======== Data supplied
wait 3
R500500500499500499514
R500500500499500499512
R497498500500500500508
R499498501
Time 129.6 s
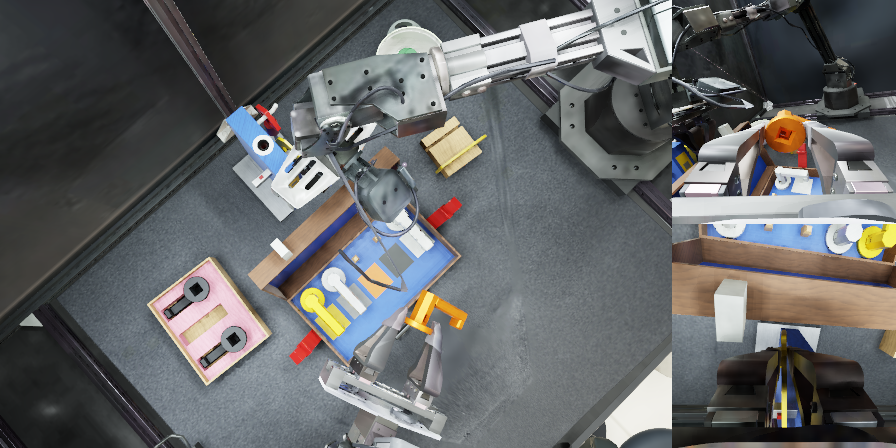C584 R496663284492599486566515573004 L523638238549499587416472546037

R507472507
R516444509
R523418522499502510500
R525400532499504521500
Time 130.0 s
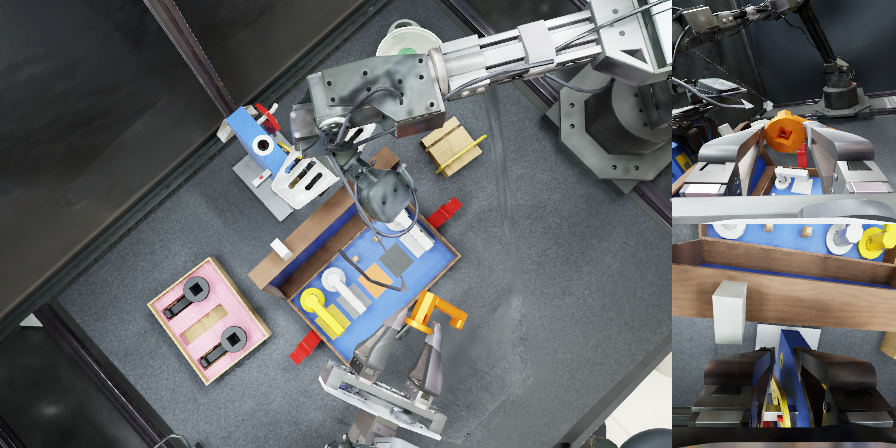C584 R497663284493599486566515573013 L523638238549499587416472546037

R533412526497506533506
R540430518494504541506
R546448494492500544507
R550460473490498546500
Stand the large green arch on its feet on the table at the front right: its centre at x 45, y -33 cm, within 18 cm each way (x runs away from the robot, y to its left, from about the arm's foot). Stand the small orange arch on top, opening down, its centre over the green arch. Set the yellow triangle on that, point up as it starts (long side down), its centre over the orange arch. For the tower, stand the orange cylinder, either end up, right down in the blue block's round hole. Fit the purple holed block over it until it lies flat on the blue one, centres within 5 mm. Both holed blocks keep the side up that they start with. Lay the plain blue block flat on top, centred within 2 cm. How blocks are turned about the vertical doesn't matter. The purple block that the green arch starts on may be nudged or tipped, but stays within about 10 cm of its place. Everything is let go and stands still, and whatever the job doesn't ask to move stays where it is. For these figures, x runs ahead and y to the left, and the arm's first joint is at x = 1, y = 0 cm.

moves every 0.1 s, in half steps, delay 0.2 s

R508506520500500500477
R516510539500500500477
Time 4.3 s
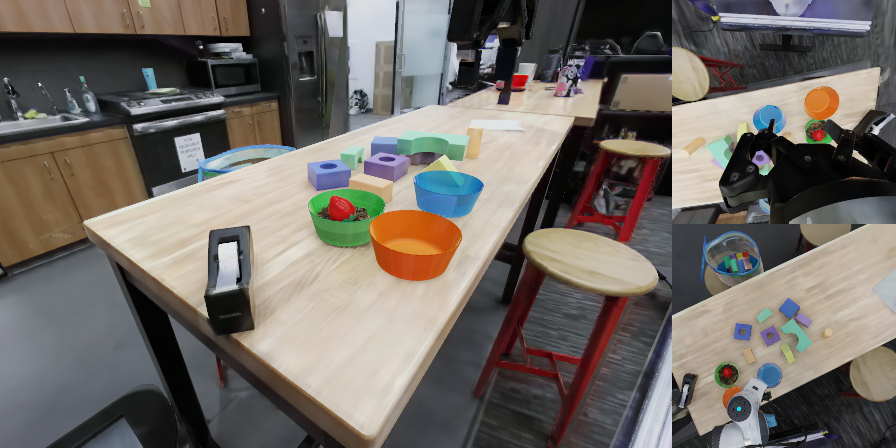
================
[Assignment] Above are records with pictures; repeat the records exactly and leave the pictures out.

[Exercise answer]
wait 3
R500500500499500499514
R500500500499500499512
R497498500500500500508
R499498501
Time 129.6 s
C584 R496663284492599486566515573004 L523638238549499587416472546037

R507472507
R516444509
R523418522499502510500
R525400532499504521500
Time 130.0 s
C584 R497663284493599486566515573013 L523638238549499587416472546037

R533412526497506533506
R540430518494504541506
R546448494492500544507
R550460473490498546500
Stand the large green arch on its feet on the table at the front right: its centre at x 45, y -33 cm, within 18 cm each way (x runs away from the robot, y to its left, from about the arm's foot). Stand the small orange arch on top, opening down, its centre over the green arch. Set the yellow triangle on that, point up as it starts (long side down), its centre over the orange arch. For the tower, stand the orange cylinder, either end up, right down in the blue block's round hole. Fit the purple holed block over it until it lies flat on the blue one, centres within 5 mm. Both holed blocks keep the side up that they start with. Lay the plain blue block flat on top, centred within 2 cm. How blocks are turned about the vertical doesn't matter. The purple block that the green arch starts on may be nudged or tipped, but stays within about 10 cm of its place. Everything is let go and stands still, and whatever the job doesn't ask to move stays where it is. For these figures, x runs ahead and y to the left, and the arm's first joint is at x = 1, y = 0 cm.

moves every 0.1 s, in half steps, delay 0.2 s

R508506520500500500477
R516510539500500500477
Time 4.3 s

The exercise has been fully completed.